What happens to whistle-blower teachers? Just ask Staten Island teacher Francesco Portelos—or see for yourself. As Education News reported:
According to Portelos, he was pulled from his post after he accused Dreyfus principal Linda Hill of financial misconduct. No charges have been levied against Hill. In a statement, a DOE spokesperson said Portelos was removed from the classroom because he “has been extremely difficult to work with, was transferred twice, and there are multiple investigations pending against him.”
The DOE’s so-called “rubber rooms” — where teachers under investigation were sent to do nothing all day while still collecting their salaries — were supposedly done away with in 2010. Instead, teachers were to be assigned administrative duties.
Some teachers, however, have said that they are not actually being assigned duties while their hearings are pending — a claim that appears bolstered by Portelos’s live video feed uploaded Thursday. …
“It’s just crazy, I never thought this would happen especially in the New York City Department of Education,” Portelos told CBS Radio station 1010 WINS. “A $24 billion budget and I’m being paid $75,000 to sit here.
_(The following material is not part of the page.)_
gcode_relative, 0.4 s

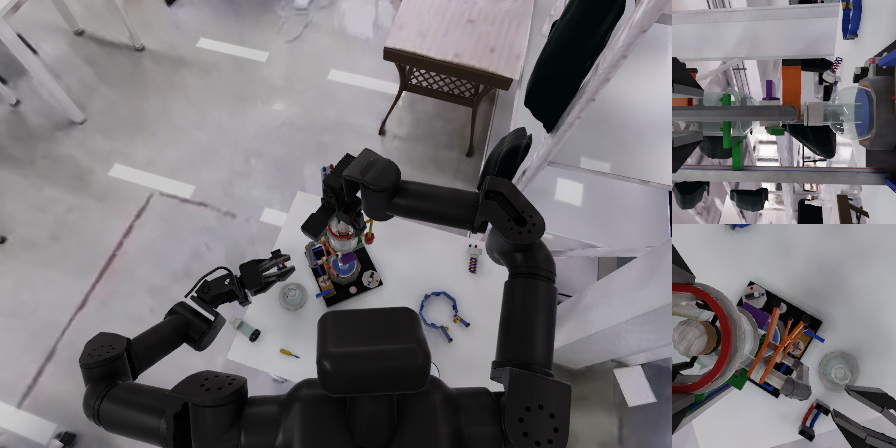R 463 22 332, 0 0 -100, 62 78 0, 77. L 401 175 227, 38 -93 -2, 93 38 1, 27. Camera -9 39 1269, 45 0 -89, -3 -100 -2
It’s ridiculous.
“I’m not here because I’m a bad teacher, I’m not here because I did anything to anyone physically, I’m here because they were trying to shut me up and it backfired big time,” he continued.
Teachers accused of serious crimes and gross misconduct often cannot be fired for years—if at all—because of voluminous union contract rules. Education News explained:
On WOR Radio’s John Gambling Show in April, Bloomberg quipped of the arbitrators’ rulings, “maybe if you were a serial ax murderer, you might get a slap on the wrist.”
But being “difficult to work with” is a new reason to land in a rubber room.